L’Ecole des loisirs vous laisse entièrement libre, c’est difficile quand on est jeune, mais avec l’âge, on apprécie. Mes premiers livres n’ont pas vraiment marché mais Arthur Hubschmid a cru en moi et j’ai pu tranquillement évoluer et apprendre mon métier. Ce que je fais, c’est grâce à lui : il parle du regard de l’enfant, de son attention aux objets. Il m’a permis d’être plus graphique, d’avoir plus de punch. Il n’y a pas de censure avec Arthur Hubschmid et je me rends compte à quel point c’est génial. Ma fidélité est due à cette liberté.

Je suis resté fidèle à L’Ecole des loisirs parce que je m’y suis trouvé bien. L’auteur y est bien traité, choyé, bichonné, et a le sentiment d’être le centre du processus d’édition. Arthur Hubschmid est un phénomène : il se débrouille pour qu’on ait envie de travailler avec lui. Depuis quarante ans que je le pratique, on a eu des hauts et des bas, mais nos rapports se sont réchauffés avec le temps. Il a une technique particulière avec moi. Alors qu’il a des séances interminables avec d’autres illustrateurs, il regarde mon projet et dit "bon d’accord", suggérant "c’est pas terrible mais on le prend quand même". Et je ne sais toujours pas ce qu’il pense de mon dessin.

Après le départ de Joseph Périgot de la collection "Souris noire", je me suis sentie orpheline et j’étais intriguée par la réputation de chapelle de L’Ecole des loisirs.

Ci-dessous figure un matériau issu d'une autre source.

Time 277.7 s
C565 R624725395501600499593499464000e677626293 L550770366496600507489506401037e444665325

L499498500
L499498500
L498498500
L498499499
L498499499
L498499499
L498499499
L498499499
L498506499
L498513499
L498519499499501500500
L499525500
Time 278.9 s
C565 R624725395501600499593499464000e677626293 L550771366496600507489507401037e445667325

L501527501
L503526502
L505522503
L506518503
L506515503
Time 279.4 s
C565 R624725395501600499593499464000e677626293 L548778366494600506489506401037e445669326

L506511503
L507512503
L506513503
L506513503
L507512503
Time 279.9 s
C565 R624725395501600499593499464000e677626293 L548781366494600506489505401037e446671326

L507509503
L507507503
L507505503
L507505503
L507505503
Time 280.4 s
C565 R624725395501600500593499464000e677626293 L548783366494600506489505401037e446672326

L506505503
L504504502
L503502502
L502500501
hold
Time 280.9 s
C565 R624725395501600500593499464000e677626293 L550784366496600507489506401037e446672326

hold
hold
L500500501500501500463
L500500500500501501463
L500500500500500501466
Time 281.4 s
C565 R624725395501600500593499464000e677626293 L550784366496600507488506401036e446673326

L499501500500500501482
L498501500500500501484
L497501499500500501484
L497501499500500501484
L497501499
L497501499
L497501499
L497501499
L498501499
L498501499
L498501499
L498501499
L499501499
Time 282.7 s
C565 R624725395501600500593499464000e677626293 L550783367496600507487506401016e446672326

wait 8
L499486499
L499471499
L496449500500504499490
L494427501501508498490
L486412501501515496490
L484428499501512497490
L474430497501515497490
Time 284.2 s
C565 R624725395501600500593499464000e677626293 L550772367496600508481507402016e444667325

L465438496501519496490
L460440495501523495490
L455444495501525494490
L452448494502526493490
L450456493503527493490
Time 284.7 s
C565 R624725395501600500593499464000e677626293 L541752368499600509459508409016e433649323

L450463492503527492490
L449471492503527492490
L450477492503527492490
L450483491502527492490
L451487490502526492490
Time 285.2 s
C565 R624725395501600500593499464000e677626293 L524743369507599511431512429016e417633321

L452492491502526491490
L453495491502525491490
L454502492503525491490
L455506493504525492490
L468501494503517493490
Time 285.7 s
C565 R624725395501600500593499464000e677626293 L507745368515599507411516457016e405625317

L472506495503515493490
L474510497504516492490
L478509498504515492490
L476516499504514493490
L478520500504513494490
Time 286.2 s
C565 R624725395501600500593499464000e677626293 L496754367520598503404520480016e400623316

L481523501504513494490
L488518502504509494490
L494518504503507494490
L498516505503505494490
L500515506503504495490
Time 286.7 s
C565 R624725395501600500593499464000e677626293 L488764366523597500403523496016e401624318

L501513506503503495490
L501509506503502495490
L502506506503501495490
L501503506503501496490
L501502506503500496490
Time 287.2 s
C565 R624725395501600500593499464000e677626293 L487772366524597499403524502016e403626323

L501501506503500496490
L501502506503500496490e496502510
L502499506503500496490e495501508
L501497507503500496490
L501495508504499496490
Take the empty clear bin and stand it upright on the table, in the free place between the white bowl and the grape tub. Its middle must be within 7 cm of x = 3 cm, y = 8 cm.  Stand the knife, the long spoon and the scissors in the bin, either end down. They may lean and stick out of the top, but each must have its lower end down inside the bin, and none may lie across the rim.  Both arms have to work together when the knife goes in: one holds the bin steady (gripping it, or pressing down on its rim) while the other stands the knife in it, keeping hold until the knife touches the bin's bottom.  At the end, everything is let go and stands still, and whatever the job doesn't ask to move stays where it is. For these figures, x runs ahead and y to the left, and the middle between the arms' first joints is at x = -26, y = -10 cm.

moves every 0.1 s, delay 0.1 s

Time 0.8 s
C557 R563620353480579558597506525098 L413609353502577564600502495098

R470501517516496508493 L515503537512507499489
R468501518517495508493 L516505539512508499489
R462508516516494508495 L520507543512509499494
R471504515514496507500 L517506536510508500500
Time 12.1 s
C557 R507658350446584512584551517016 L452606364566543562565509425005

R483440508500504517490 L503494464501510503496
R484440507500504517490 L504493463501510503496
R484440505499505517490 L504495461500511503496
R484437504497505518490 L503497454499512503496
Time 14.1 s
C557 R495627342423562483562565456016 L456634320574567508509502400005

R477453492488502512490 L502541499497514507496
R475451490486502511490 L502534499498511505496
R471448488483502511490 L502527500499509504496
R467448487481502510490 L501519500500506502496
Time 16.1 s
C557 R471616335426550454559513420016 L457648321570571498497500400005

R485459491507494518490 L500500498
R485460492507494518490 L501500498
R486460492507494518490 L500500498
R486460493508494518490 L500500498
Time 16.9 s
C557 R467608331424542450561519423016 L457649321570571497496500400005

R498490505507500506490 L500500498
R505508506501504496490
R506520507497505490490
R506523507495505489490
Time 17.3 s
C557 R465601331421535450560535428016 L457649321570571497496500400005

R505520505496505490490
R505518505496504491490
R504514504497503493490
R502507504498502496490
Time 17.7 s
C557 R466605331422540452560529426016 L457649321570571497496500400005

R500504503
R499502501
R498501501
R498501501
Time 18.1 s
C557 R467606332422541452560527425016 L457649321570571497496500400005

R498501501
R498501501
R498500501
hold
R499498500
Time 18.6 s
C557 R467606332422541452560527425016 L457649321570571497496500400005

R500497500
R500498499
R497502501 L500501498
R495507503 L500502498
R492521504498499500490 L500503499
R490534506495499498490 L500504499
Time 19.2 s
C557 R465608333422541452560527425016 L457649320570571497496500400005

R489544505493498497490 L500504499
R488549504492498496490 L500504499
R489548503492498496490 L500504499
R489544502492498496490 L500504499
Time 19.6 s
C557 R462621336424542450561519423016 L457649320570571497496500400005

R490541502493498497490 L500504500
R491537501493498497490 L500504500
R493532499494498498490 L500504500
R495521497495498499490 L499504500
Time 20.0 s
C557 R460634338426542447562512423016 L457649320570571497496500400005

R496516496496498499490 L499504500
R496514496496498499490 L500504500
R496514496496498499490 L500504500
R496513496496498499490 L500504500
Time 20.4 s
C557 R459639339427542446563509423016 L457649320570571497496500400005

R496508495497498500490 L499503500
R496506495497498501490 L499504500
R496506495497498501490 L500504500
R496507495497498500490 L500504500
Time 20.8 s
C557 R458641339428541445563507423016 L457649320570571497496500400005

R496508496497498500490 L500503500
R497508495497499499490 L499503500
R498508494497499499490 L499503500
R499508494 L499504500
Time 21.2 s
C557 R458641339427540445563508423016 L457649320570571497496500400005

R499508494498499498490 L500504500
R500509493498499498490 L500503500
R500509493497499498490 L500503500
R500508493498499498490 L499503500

J’ai donc envoyé les cinquante premières pages des Joues roses avec un mot : "Si vous voulez connaître la suite, appelez l’auteur à tel numéro"… Geneviève Brisac a appelé cinq jours plus tard en disant : "J’ai envie de connaître la suite, alors j’appelle l’auteur." Geneviève est directive sans l’être et suggère les choses avec beaucoup de finesse et de délicatesse. Comme pour Joseph Périgot, cela tient au fait qu’elle est écrivain et en a la sensibilité et la subtilité.

Ma rencontre avec Geneviève Brisac m’a permis d’entamer un nouveau cycle dans l’écriture : j’avais besoin de m’exposer pour écrire les livres que j’avais en tête. J’avais envie de travailler avec elle, j’avais l’intuition qu’il allait se passer quelque chose. Elle m’a ouvert des portes qui m’ont permis d’aller plus loin et m’a montré des endroits où je pouvais aller. Je compare l’écriture avec Geneviève à la promenade au phare, elle me montre des paysages littéraires d’où je tire une précision stylistique. Et comme elle me laisse une liberté vertigineuse, elle me permet d’aller vers le danger…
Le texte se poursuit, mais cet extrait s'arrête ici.